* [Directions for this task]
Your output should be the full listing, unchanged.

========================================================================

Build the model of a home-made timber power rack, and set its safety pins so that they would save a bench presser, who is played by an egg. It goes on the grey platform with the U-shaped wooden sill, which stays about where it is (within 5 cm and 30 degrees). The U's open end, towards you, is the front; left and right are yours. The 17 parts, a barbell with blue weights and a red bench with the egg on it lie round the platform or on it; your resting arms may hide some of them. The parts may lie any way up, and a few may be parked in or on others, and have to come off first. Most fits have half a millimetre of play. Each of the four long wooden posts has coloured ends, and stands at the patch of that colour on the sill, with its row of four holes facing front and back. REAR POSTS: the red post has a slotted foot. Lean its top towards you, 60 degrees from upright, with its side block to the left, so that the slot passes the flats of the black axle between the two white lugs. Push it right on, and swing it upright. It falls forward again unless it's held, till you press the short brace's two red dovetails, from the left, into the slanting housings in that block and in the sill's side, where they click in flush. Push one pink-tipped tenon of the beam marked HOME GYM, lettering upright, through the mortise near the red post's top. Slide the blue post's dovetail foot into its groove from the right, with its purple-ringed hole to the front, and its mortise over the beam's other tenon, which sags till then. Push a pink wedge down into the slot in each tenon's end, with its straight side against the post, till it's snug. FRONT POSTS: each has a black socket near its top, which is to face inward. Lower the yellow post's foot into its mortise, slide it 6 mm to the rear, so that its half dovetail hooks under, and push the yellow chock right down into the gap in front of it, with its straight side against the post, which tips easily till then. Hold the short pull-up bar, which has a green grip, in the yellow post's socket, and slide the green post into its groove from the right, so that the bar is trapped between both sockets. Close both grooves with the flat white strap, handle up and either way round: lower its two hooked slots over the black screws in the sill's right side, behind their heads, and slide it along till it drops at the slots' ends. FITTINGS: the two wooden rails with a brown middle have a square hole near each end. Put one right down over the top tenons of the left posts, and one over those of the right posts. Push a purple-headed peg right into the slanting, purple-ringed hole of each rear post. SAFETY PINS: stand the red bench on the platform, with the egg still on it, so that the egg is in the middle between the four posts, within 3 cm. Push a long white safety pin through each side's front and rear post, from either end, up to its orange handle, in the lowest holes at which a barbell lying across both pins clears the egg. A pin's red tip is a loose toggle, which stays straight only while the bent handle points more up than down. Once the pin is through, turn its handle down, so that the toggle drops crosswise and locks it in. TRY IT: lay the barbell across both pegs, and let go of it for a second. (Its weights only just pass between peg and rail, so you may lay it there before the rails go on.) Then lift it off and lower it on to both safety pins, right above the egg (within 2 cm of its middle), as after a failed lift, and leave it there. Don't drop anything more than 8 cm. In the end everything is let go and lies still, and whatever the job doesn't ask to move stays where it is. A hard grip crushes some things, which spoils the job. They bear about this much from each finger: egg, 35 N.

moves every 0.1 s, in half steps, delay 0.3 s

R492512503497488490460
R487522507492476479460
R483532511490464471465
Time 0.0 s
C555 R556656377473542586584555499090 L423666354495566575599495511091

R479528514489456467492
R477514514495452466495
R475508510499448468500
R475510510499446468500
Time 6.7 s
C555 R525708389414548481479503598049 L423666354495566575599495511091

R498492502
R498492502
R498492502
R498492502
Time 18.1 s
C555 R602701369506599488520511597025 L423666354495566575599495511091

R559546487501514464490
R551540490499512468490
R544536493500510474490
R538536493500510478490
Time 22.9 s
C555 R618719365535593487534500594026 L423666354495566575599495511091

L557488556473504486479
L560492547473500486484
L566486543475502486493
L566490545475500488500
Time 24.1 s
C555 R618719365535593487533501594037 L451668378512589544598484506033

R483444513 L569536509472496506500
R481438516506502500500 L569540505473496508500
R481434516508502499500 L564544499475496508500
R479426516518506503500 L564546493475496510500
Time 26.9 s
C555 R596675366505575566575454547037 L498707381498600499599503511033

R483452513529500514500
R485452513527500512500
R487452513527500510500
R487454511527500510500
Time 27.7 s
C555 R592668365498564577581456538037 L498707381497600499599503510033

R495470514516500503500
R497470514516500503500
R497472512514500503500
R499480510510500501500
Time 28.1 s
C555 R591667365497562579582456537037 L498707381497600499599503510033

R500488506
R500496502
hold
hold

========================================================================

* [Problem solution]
Build the model of a home-made timber power rack, and set its safety pins so that they would save a bench presser, who is played by an egg. It goes on the grey platform with the U-shaped wooden sill, which stays about where it is (within 5 cm and 30 degrees). The U's open end, towards you, is the front; left and right are yours. The 17 parts, a barbell with blue weights and a red bench with the egg on it lie round the platform or on it; your resting arms may hide some of them. The parts may lie any way up, and a few may be parked in or on others, and have to come off first. Most fits have half a millimetre of play. Each of the four long wooden posts has coloured ends, and stands at the patch of that colour on the sill, with its row of four holes facing front and back. REAR POSTS: the red post has a slotted foot. Lean its top towards you, 60 degrees from upright, with its side block to the left, so that the slot passes the flats of the black axle between the two white lugs. Push it right on, and swing it upright. It falls forward again unless it's held, till you press the short brace's two red dovetails, from the left, into the slanting housings in that block and in the sill's side, where they click in flush. Push one pink-tipped tenon of the beam marked HOME GYM, lettering upright, through the mortise near the red post's top. Slide the blue post's dovetail foot into its groove from the right, with its purple-ringed hole to the front, and its mortise over the beam's other tenon, which sags till then. Push a pink wedge down into the slot in each tenon's end, with its straight side against the post, till it's snug. FRONT POSTS: each has a black socket near its top, which is to face inward. Lower the yellow post's foot into its mortise, slide it 6 mm to the rear, so that its half dovetail hooks under, and push the yellow chock right down into the gap in front of it, with its straight side against the post, which tips easily till then. Hold the short pull-up bar, which has a green grip, in the yellow post's socket, and slide the green post into its groove from the right, so that the bar is trapped between both sockets. Close both grooves with the flat white strap, handle up and either way round: lower its two hooked slots over the black screws in the sill's right side, behind their heads, and slide it along till it drops at the slots' ends. FITTINGS: the two wooden rails with a brown middle have a square hole near each end. Put one right down over the top tenons of the left posts, and one over those of the right posts. Push a purple-headed peg right into the slanting, purple-ringed hole of each rear post. SAFETY PINS: stand the red bench on the platform, with the egg still on it, so that the egg is in the middle between the four posts, within 3 cm. Push a long white safety pin through each side's front and rear post, from either end, up to its orange handle, in the lowest holes at which a barbell lying across both pins clears the egg. A pin's red tip is a loose toggle, which stays straight only while the bent handle points more up than down. Once the pin is through, turn its handle down, so that the toggle drops crosswise and locks it in. TRY IT: lay the barbell across both pegs, and let go of it for a second. (Its weights only just pass between peg and rail, so you may lay it there before the rails go on.) Then lift it off and lower it on to both safety pins, right above the egg (within 2 cm of its middle), as after a failed lift, and leave it there. Don't drop anything more than 8 cm. In the end everything is let go and lies still, and whatever the job doesn't ask to move stays where it is. A hard grip crushes some things, which spoils the job. They bear about this much from each finger: egg, 35 N.

moves every 0.1 s, in half steps, delay 0.3 s

R492512503497488490460
R487522507492476479460
R483532511490464471465
Time 0.0 s
C555 R556656377473542586584555499090 L423666354495566575599495511091

R479528514489456467492
R477514514495452466495
R475508510499448468500
R475510510499446468500
Time 6.7 s
C555 R525708389414548481479503598049 L423666354495566575599495511091

R498492502
R498492502
R498492502
R498492502
Time 18.1 s
C555 R602701369506599488520511597025 L423666354495566575599495511091

R559546487501514464490
R551540490499512468490
R544536493500510474490
R538536493500510478490
Time 22.9 s
C555 R618719365535593487534500594026 L423666354495566575599495511091

L557488556473504486479
L560492547473500486484
L566486543475502486493
L566490545475500488500
Time 24.1 s
C555 R618719365535593487533501594037 L451668378512589544598484506033

R483444513 L569536509472496506500
R481438516506502500500 L569540505473496508500
R481434516508502499500 L564544499475496508500
R479426516518506503500 L564546493475496510500
Time 26.9 s
C555 R596675366505575566575454547037 L498707381498600499599503511033

R483452513529500514500
R485452513527500512500
R487452513527500510500
R487454511527500510500
Time 27.7 s
C555 R592668365498564577581456538037 L498707381497600499599503510033

R495470514516500503500
R497470514516500503500
R497472512514500503500
R499480510510500501500
Time 28.1 s
C555 R591667365497562579582456537037 L498707381497600499599503510033

R500488506
R500496502
hold
hold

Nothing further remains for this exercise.